Street Fighting Woman: The Riches-to-Rags Story of Downtown Phoenix’s Hattie Mosher
Territorial Phoenix was shaped by a remarkable woman who confidently challenged societal norms. Hattie Mosher, a wealthy socialite, was talented in the arts, excelled as a crusading reporter, ran twice for public office, and fought back with lawsuits when things didn’t go her way. No hurdle seemed too daunting for Mosher, a progressive force in local matters, until her life hit a proverbial pothole.
Despite her early groundbreaking achievements, in her final years, Mosher descended into an eccentric street persona, wearing ragged clothes and carrying a bag of scavenged food. It’s unclear what caused Mosher’s sudden decline, but mental illness is a possible explanation.

What’s crystal clear is that Mosher grew up wealthy because of ice. Her father, Samuel Lount, invented a process to freeze water for commercial use in Michigan. In 1879, he relocated his family, which included 14-year-old Hattie, to Phoenix and established himself as a successful businessman. Hattie was the bookkeeper for her father’s company and illustrated the side panels of his horse-drawn delivery wagons, which transported ice, with images of polar bears playing on icebergs.
In 1884, Hattie married journalist Charles L. Mosher, and the couple soon had a daughter, Julia.
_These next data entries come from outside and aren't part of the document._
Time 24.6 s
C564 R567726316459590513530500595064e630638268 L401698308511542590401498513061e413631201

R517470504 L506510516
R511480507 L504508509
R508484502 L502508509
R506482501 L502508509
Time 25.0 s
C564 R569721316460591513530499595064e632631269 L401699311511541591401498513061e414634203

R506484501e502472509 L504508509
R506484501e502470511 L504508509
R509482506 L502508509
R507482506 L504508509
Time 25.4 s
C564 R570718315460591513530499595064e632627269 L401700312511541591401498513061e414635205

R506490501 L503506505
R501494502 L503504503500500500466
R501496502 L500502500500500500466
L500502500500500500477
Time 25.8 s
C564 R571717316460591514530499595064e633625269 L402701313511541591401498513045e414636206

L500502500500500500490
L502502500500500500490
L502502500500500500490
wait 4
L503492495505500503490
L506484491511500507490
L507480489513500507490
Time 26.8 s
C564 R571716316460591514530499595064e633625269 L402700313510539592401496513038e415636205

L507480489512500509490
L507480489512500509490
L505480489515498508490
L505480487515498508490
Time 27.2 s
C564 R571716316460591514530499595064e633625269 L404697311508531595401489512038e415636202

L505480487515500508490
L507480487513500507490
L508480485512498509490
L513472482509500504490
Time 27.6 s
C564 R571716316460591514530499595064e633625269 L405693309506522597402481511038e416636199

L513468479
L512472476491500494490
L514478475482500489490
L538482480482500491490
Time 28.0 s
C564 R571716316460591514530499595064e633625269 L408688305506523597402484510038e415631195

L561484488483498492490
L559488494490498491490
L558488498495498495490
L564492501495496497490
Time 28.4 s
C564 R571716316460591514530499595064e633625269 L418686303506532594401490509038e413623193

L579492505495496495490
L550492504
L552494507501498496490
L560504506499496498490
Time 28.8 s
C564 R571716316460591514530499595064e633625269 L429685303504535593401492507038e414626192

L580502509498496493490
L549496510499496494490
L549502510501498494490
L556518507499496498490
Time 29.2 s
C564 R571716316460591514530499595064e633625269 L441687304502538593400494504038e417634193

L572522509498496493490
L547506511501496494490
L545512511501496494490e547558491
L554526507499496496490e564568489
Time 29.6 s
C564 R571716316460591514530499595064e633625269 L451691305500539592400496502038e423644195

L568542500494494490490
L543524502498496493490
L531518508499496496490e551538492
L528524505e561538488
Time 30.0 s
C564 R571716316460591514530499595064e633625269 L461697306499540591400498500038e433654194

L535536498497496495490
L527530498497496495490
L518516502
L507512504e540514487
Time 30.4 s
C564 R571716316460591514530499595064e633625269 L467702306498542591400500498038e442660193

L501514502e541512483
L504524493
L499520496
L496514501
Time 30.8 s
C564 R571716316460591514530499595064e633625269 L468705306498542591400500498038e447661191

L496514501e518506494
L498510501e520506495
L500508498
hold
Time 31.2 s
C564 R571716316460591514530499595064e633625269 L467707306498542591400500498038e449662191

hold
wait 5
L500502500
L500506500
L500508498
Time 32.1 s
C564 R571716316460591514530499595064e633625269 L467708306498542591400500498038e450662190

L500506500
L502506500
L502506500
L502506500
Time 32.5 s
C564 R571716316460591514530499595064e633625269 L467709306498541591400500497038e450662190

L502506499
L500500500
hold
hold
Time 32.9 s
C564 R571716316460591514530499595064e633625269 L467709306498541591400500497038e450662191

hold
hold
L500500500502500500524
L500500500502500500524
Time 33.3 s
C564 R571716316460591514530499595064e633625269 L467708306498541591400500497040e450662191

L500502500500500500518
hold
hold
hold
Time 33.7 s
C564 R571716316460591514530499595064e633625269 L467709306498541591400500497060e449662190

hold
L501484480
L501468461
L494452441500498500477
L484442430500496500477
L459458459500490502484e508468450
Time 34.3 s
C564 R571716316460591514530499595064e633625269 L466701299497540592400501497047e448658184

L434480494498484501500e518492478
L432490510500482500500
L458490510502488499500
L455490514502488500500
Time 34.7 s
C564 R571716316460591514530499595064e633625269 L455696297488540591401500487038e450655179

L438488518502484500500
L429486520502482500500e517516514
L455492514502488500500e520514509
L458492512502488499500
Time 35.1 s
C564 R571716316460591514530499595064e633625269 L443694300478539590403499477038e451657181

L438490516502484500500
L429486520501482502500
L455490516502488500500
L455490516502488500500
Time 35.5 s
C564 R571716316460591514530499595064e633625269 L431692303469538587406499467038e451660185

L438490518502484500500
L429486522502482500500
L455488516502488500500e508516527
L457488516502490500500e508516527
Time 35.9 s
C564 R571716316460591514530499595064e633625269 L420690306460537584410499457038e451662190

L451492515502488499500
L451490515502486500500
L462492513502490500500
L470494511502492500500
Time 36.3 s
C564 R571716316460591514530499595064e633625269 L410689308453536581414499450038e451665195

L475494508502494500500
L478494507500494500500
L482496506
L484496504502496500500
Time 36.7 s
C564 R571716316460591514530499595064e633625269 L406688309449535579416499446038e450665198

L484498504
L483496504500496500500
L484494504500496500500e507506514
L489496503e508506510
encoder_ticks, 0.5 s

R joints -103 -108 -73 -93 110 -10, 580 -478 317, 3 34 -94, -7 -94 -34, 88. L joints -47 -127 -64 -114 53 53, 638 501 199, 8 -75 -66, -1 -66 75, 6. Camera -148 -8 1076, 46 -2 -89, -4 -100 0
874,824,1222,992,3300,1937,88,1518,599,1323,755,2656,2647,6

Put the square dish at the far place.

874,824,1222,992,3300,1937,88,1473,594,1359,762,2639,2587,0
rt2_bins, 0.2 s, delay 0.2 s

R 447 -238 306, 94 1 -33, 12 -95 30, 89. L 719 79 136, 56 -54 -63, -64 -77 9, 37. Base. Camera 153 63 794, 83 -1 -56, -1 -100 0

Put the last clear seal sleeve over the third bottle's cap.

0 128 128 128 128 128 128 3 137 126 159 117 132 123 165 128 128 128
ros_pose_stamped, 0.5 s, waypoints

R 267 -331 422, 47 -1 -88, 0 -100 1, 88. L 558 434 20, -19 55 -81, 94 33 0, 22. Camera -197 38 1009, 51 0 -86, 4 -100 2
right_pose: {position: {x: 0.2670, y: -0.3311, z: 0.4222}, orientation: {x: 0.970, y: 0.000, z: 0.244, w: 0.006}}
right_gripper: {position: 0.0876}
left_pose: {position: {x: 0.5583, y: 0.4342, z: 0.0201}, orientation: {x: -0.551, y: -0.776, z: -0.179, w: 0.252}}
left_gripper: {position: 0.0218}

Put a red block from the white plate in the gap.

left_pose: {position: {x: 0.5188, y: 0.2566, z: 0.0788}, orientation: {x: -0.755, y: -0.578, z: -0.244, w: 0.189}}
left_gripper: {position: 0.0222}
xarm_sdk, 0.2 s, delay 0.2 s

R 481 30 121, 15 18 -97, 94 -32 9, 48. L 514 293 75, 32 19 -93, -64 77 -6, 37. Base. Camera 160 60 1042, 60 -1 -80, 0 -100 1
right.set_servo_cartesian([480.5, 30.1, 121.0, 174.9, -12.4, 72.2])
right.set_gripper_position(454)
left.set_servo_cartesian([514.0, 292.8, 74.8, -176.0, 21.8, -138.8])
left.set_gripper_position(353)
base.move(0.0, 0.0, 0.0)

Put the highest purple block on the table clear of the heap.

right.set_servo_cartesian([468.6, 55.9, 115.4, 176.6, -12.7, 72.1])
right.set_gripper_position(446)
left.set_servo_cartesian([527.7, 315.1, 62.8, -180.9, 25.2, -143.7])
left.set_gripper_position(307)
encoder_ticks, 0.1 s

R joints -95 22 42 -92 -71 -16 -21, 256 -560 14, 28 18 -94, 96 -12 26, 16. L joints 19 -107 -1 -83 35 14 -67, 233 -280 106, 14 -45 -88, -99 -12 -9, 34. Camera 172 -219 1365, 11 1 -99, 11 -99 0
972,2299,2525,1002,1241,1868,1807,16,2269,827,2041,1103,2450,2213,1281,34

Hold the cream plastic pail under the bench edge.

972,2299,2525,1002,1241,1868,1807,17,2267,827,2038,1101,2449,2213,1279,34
They relocated to become reporters for the Denver Post, where Hattie Mosher thrived on exposing government corruption. She divorced her husband in 1892 and returned to Phoenix.

Mosher and her daughter moved to Europe in 1903, where she was employed by an American news service. On the side, the talented lady earned a few university degrees, became fluent in three languages, and revealed the first glimpse of eccentric behavior. When her mother sent Mosher a $25 money order, the German post office charged a 10-cent delivery fee. “But if I pay that, I won’t be getting all the money from my mother,” she told a family friend. “Send it back to Phoenix.”

After her parents' death, Mosher returned to Phoenix in 1907 and inherited four unimproved city blocks that stretched from Van Buren to Taylor streets and from Central Avenue to Second Street. The 10-acre site now includes the Arizona State University Downtown Phoenix campus.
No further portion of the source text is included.